Elusive Website Misspellings


After three years of selling software that routinely checks web sites for misspellings I have seen some very interesting variations on your everyday words (did you know that judgment is not spelled judgement in the United States?) but I am going to save those for another post.

What I would like to provide you with are a few observations on where on a web page that misspellings tend to slip through the cracks so that you can avoid these embarrassing mistakes.

The Page Title
A misspelled word in a page’s title can be very hard to catch if you do not do so when you first create the page and this can have a very negative impact on your SEO efforts. Some content management systems (CMS) allow you to spellcheck the page title field and others do not. Regardless of the functionality in your CMS be sure to check the titles of your priority pages often to be sure they are correct.

Meta Information
This area of the web page is very prone to having mistakes because it is rarely seen by your everyday web site visitor. That being said your Meta description (and the page title for that matter) will appear if someone sees one of your web pages when searching on Google, Bing or other search engines.

Misspellings in your Meta keywords can also have a negative impact on your internal site search.

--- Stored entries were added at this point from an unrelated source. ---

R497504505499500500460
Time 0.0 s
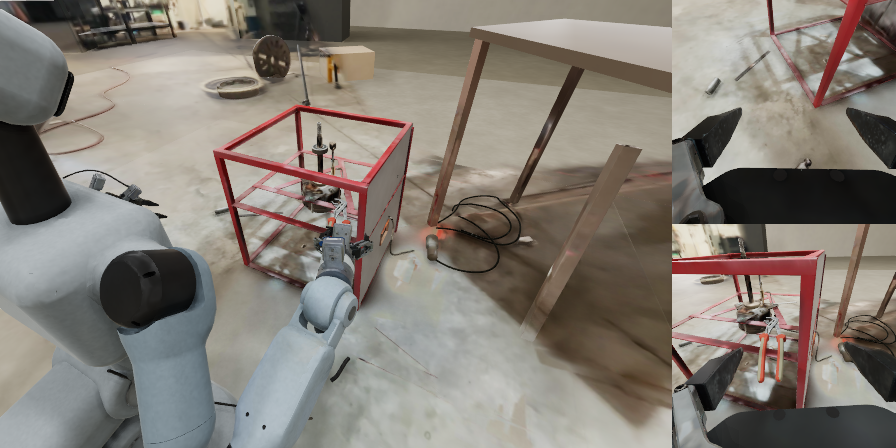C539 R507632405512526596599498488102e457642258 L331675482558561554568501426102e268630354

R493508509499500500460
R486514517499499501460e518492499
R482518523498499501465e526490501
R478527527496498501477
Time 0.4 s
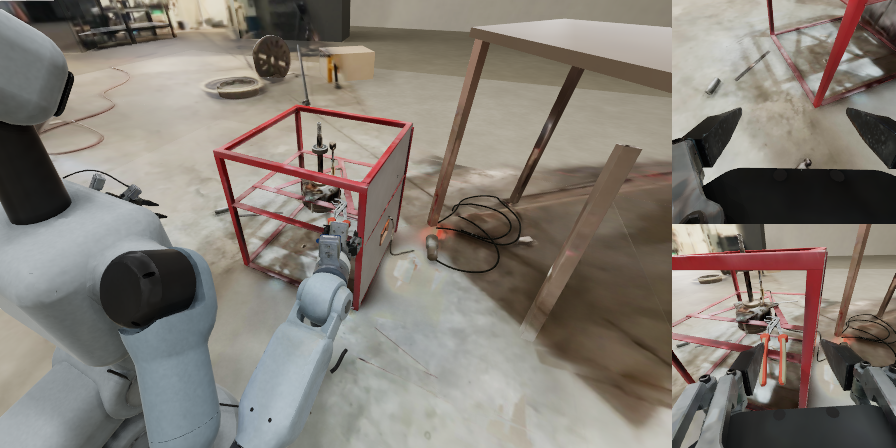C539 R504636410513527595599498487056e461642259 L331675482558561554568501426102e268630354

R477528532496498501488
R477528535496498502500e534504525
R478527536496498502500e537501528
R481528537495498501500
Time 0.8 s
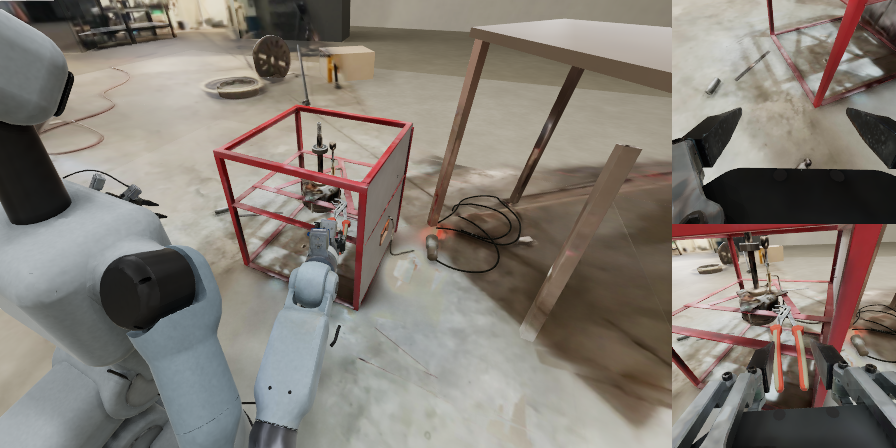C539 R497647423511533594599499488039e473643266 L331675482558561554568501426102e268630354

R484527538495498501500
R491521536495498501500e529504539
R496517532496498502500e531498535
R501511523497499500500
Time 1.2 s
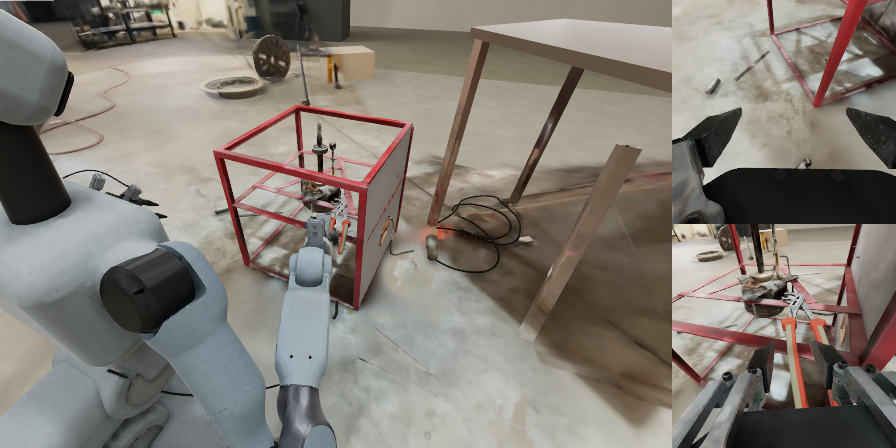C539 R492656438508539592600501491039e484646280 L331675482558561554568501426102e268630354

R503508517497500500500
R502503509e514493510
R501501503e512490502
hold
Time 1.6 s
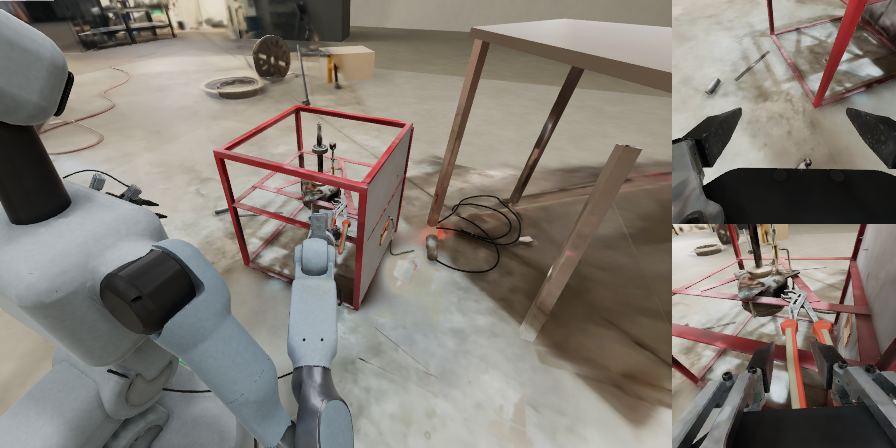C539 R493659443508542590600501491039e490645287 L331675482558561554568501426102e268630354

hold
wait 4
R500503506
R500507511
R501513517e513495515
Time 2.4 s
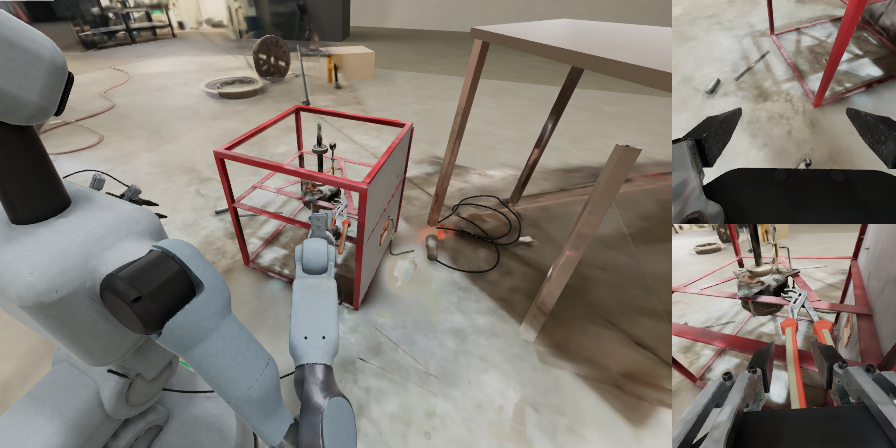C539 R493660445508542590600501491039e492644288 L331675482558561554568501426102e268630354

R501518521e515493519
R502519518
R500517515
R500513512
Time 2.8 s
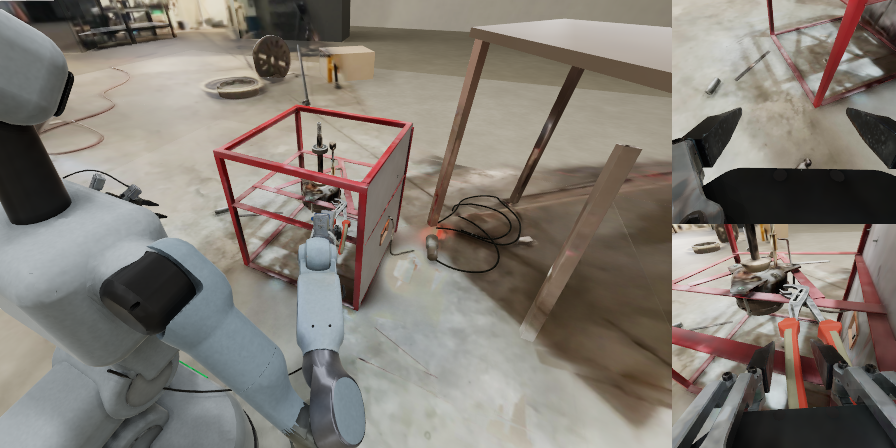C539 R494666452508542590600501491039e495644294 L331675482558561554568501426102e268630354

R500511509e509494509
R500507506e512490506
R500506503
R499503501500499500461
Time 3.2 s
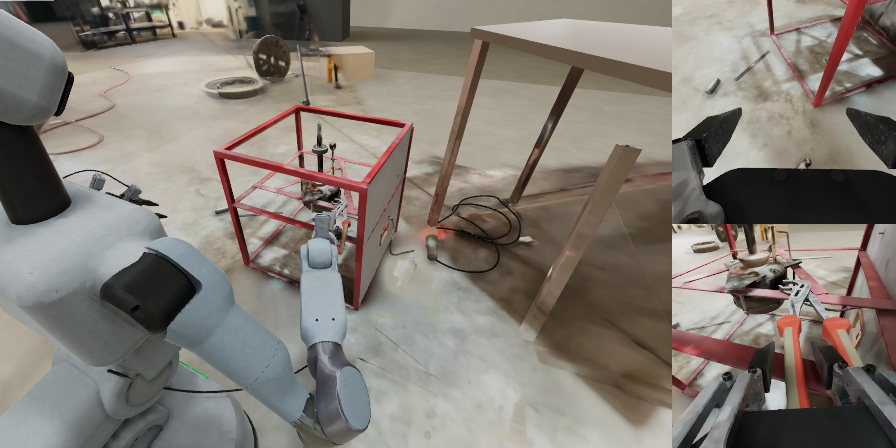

In many cases those keywords are referenced to assist in ranking your pages and if a word is misspelled visitors may not find the most relevant content when performing searches on your site.

Site Navigation
This may be the trickiest area to keep up with and where I see a great deal of mistakes. Drop down and expandable menus can add some visual appeal to a web site but that is all for naught if there is a misspelled word. There is no check in a CMS for this area of your website to my knowledge as most systems treat menus like data objects rather than text fields so either manually check this area routinely or find software that can do so for you.

The Footer
I cannot begin to tell you how many “accesibility statements” or “privicy” options in the footer of a website I have seen but let’s just say I have seen enough. This is another area that if you miss it the first time it can be hard to catch but really hurts the credibility of the site because that footer is on every page.

Those are the most common areas that I see mistakes but I would love to hear if there are others. I hope this has been helpful and that you can use this information to keep your web pages free of mistakes going forward.